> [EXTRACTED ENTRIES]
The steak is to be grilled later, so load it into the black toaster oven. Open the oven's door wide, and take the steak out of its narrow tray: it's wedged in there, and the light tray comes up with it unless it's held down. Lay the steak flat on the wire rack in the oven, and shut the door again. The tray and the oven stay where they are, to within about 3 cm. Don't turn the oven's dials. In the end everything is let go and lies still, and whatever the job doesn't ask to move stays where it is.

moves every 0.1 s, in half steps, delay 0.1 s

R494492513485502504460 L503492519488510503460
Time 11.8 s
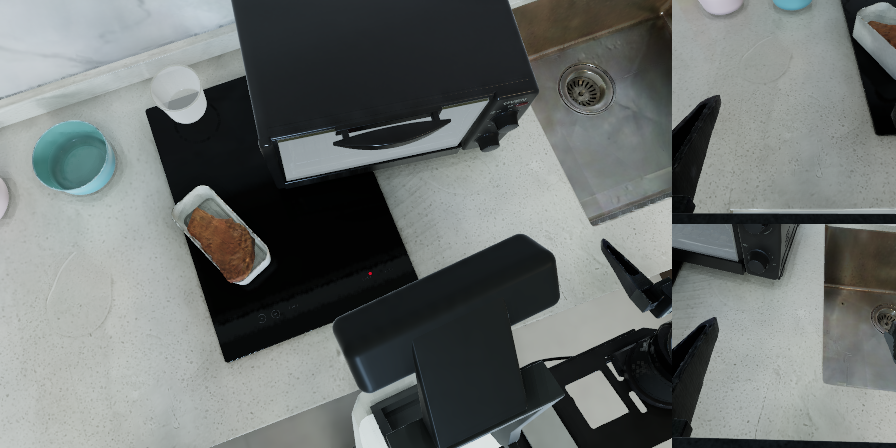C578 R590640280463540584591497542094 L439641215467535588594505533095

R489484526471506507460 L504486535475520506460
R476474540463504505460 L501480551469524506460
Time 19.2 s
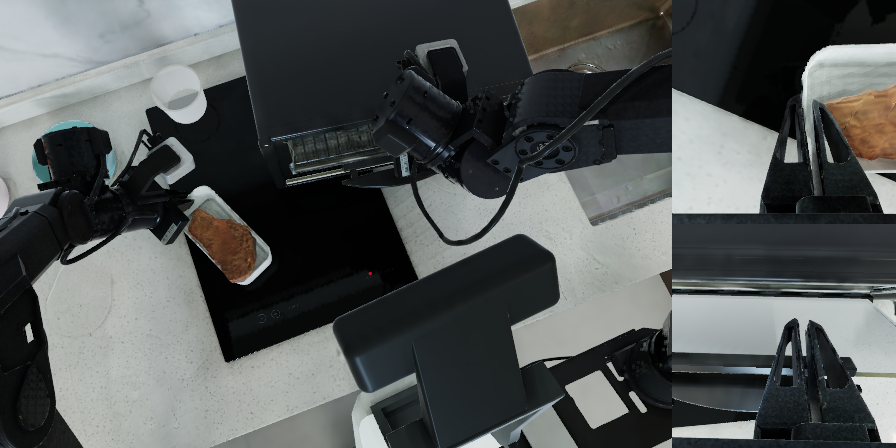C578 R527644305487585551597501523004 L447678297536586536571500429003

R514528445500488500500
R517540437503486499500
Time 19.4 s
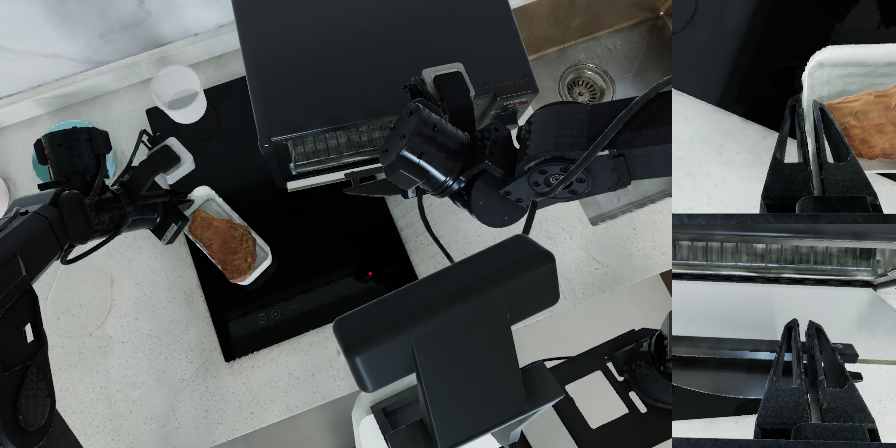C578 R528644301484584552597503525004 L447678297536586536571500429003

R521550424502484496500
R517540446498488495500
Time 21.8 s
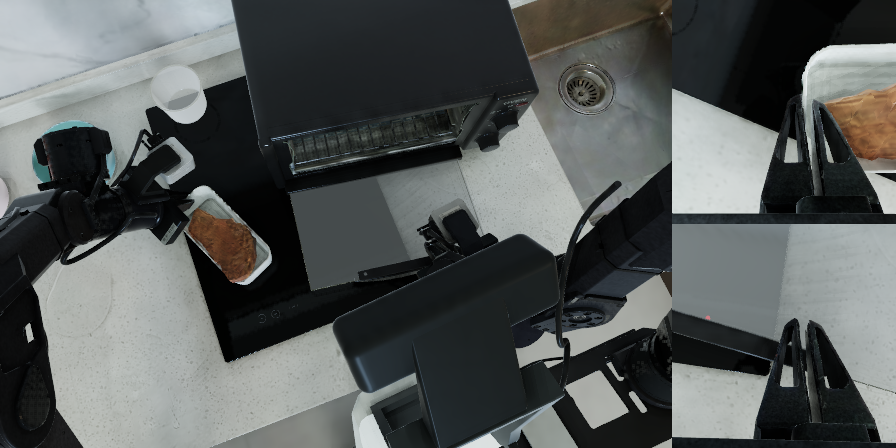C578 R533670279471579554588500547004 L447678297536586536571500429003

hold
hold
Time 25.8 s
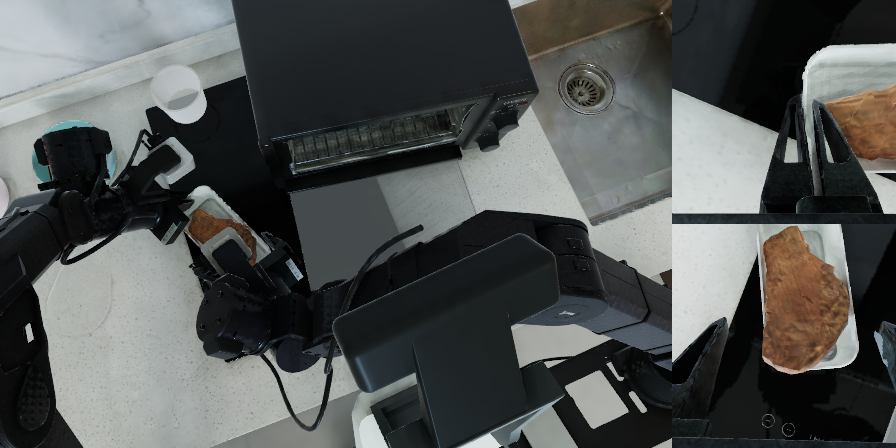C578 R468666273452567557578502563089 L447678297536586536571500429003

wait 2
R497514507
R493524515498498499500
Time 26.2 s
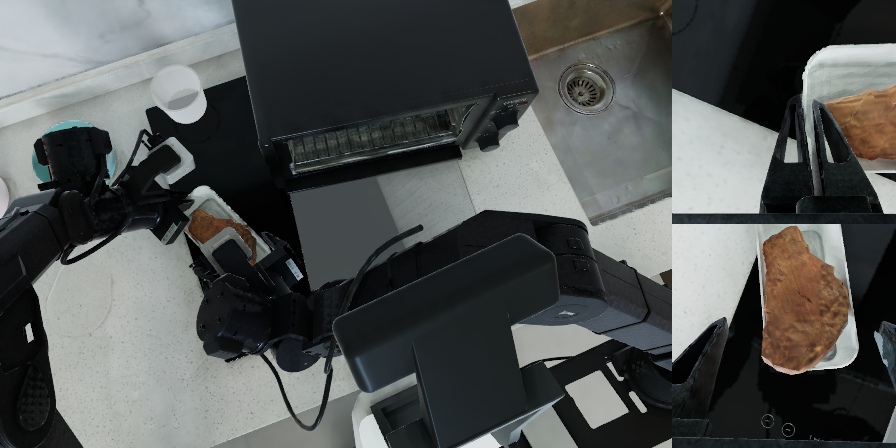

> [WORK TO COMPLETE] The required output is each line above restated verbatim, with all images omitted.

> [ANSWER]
The steak is to be grilled later, so load it into the black toaster oven. Open the oven's door wide, and take the steak out of its narrow tray: it's wedged in there, and the light tray comes up with it unless it's held down. Lay the steak flat on the wire rack in the oven, and shut the door again. The tray and the oven stay where they are, to within about 3 cm. Don't turn the oven's dials. In the end everything is let go and lies still, and whatever the job doesn't ask to move stays where it is.

moves every 0.1 s, in half steps, delay 0.1 s

R494492513485502504460 L503492519488510503460
Time 11.8 s
C578 R590640280463540584591497542094 L439641215467535588594505533095

R489484526471506507460 L504486535475520506460
R476474540463504505460 L501480551469524506460
Time 19.2 s
C578 R527644305487585551597501523004 L447678297536586536571500429003

R514528445500488500500
R517540437503486499500
Time 19.4 s
C578 R528644301484584552597503525004 L447678297536586536571500429003

R521550424502484496500
R517540446498488495500
Time 21.8 s
C578 R533670279471579554588500547004 L447678297536586536571500429003

hold
hold
Time 25.8 s
C578 R468666273452567557578502563089 L447678297536586536571500429003

wait 2
R497514507
R493524515498498499500
Time 26.2 s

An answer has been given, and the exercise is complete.